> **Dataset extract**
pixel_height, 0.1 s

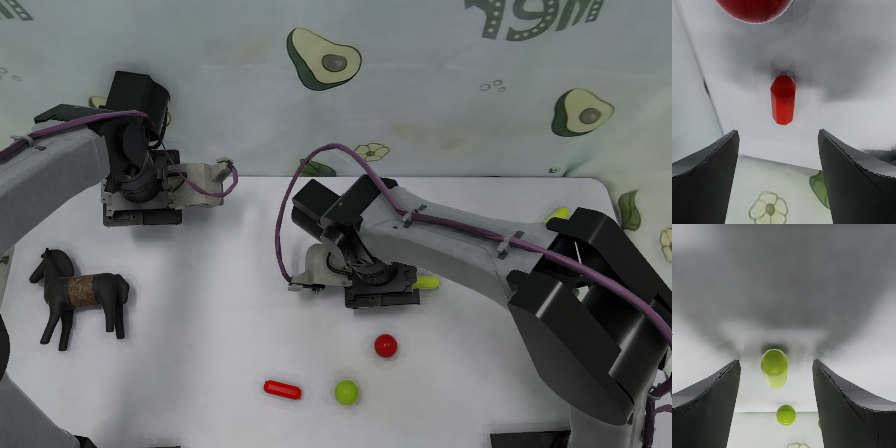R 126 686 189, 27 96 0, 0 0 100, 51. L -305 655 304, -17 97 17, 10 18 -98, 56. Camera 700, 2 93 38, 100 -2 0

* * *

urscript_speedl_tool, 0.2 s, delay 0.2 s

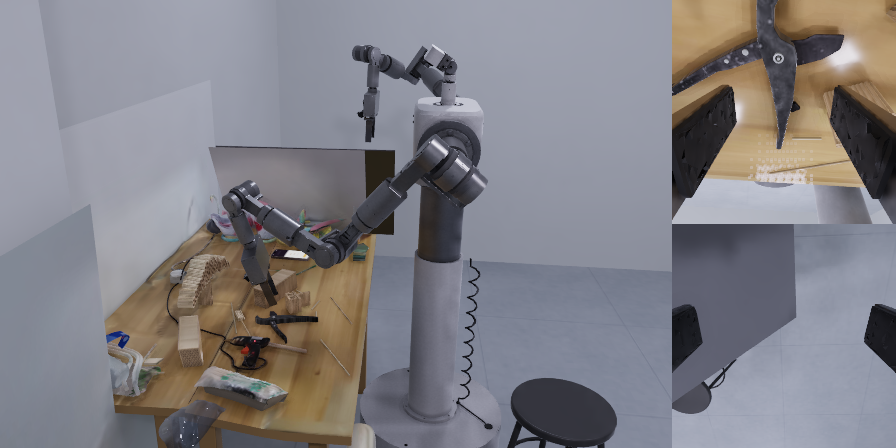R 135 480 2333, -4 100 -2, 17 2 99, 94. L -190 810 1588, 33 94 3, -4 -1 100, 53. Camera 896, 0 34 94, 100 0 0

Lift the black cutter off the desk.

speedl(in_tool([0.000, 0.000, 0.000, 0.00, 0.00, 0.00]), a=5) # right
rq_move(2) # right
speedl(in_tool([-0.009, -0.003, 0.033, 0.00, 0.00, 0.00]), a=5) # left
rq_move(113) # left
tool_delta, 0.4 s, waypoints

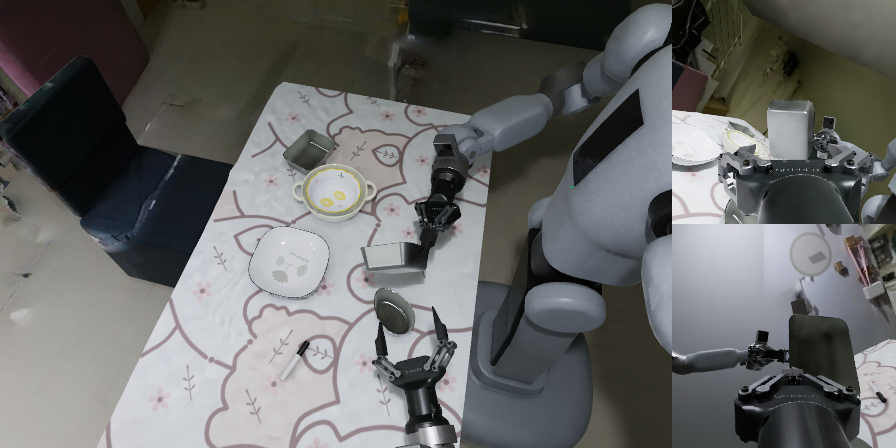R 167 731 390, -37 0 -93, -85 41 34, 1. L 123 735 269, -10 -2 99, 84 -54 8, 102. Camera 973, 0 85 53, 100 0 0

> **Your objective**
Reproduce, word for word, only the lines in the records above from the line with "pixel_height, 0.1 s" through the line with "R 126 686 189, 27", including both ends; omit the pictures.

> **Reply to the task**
pixel_height, 0.1 s

R 126 686 189, 27 96 0, 0 0 100, 51. L -305 655 304, -17 97 17, 10 18 -98, 56. Camera 700, 2 93 38, 100 -2 0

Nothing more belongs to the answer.